More panels ensued, including a “Non-Fiction Writing” panel that I was on, which was moderated by the formidably charming Jenny Allen. It also featured the quietly fascinating Christiane Byrd, author of The Sultan’s Shadow: One Family’s Rule at the Crossroads of East and West (Random House); my fellow Theater major Peter Bogyo, a successful general manager on Broadway with a brand new book aptly entitled Broadway General Manager: Demystifying the Most Important and Least Understood Role in Show Business (Allworth Press); and yours truly with The Bonobo Way: The Evolution of Peace through Pleasure (Gardner & Daughters Publishers).
A few dozen of our classmates and their spouses filled the Linsly-Chittenden classroom, as the four of us introduced ourselves and then spent the next hour talking about writing and publishing, while attempting to inspire, encourage (and, in some cases, discourage) and answer the questions of our classmates who might be writing their first books. I called for a “March for Nonfiction” to join the Science Marches and Women’s Marches in standing up against Trumped-up “alternative facts.” Everyone seemed in step with that idea.
In other respects, I held slightly different viewpoints from my fellow panelists, most of whom are being published by large prestigious houses.
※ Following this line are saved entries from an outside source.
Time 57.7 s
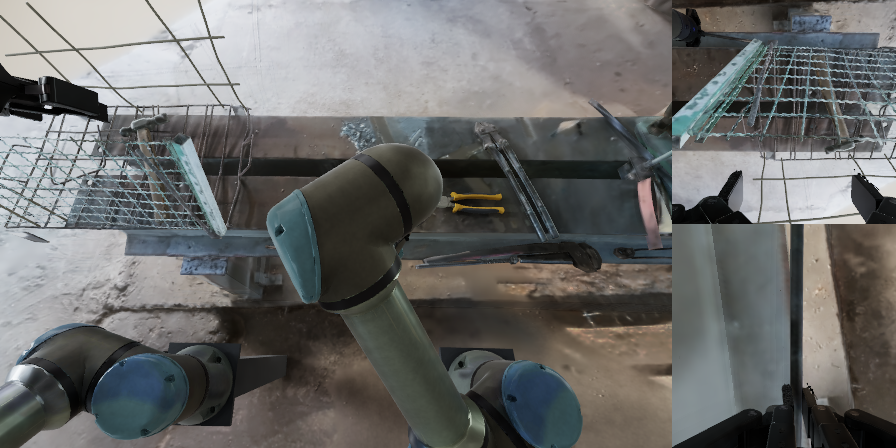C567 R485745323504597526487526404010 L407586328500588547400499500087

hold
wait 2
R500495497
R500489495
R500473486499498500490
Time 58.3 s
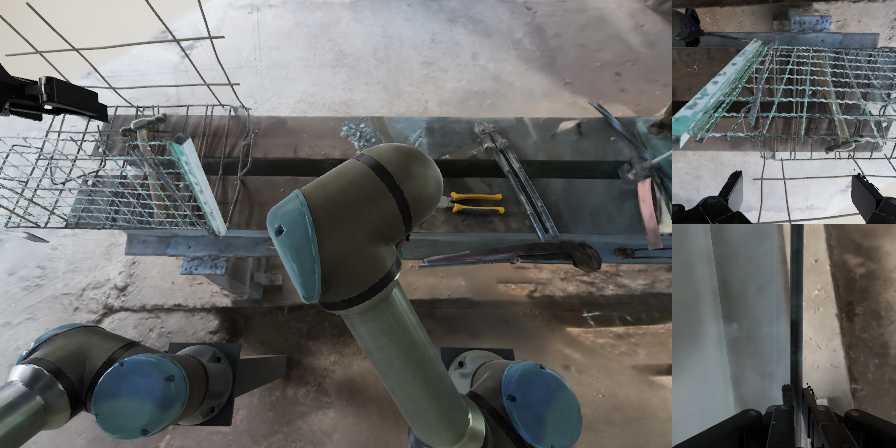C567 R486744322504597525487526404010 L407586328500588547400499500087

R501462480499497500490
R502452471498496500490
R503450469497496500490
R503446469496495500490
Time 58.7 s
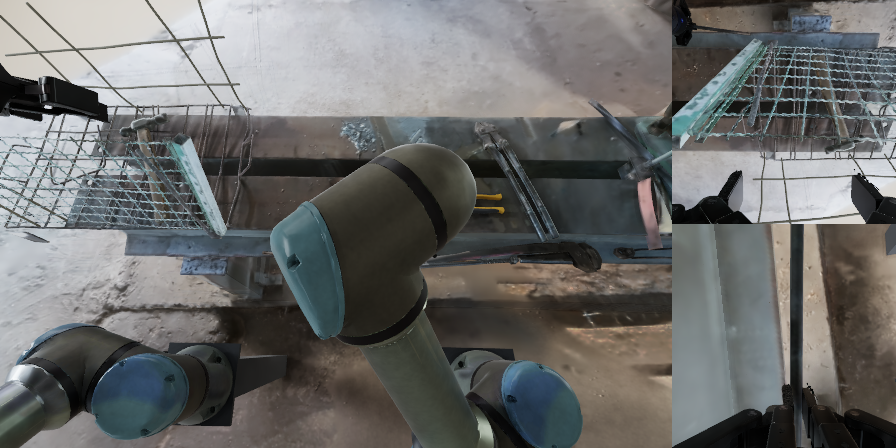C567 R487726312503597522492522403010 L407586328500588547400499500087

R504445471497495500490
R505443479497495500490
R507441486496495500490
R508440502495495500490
I talked about the wonders of “self-publishing” in the 21st century. I too have had books published by William Morrow (Advertising for Love), Random House (Being a Woman, a best-seller, written with Dr. Toni Grant) and St. Martin’s Press (The 10 Commandments of Pleasure), writing in the service of not just my vision, but the publishers’ demands. My latest book is a labor of love that I decided not to put on the publisher’s chopping block this time and, thanks to the opportunities of the Internet (in general) and Amazon (in particular), I didn’t have to. So I created a publishing house, Gardner & Daughters, which published The Bonobo Way, and currently has a couple of other literary projects in the works.
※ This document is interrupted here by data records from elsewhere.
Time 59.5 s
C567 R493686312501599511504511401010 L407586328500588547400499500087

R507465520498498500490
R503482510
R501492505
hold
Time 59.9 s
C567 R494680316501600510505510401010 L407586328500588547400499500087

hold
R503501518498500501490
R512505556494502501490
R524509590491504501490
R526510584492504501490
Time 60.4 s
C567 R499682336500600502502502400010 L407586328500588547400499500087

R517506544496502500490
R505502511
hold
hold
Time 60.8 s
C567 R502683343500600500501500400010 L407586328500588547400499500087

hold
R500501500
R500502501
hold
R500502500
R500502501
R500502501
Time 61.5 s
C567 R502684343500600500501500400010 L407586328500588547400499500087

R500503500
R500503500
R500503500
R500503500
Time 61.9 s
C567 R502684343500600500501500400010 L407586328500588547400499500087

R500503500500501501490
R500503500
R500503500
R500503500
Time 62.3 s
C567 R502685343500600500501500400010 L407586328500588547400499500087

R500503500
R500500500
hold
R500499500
PHOTOS 1-4: MAX. PHOTOS 5-8: SELFIES
Several hopeful first-time authors inquired into Gardner & Daughters’ publishing opportunities. Most intriguing at first glance was the memoir concept of Dr. Dana Pizzuti who was, while a pre-med student at Yale, named David, and whose transgender transformation was “outed,” but not defeated, at her workplace in the pharmaceutical industry. We continued the conversation later that night over drinks at Mory’s. Interesting to recall that when we were Yale students, Mory’s didn’t accept female members, let alone trans women. Whether or not G&D is her publisher, Dr. Dana has a very compelling and timely story to tell.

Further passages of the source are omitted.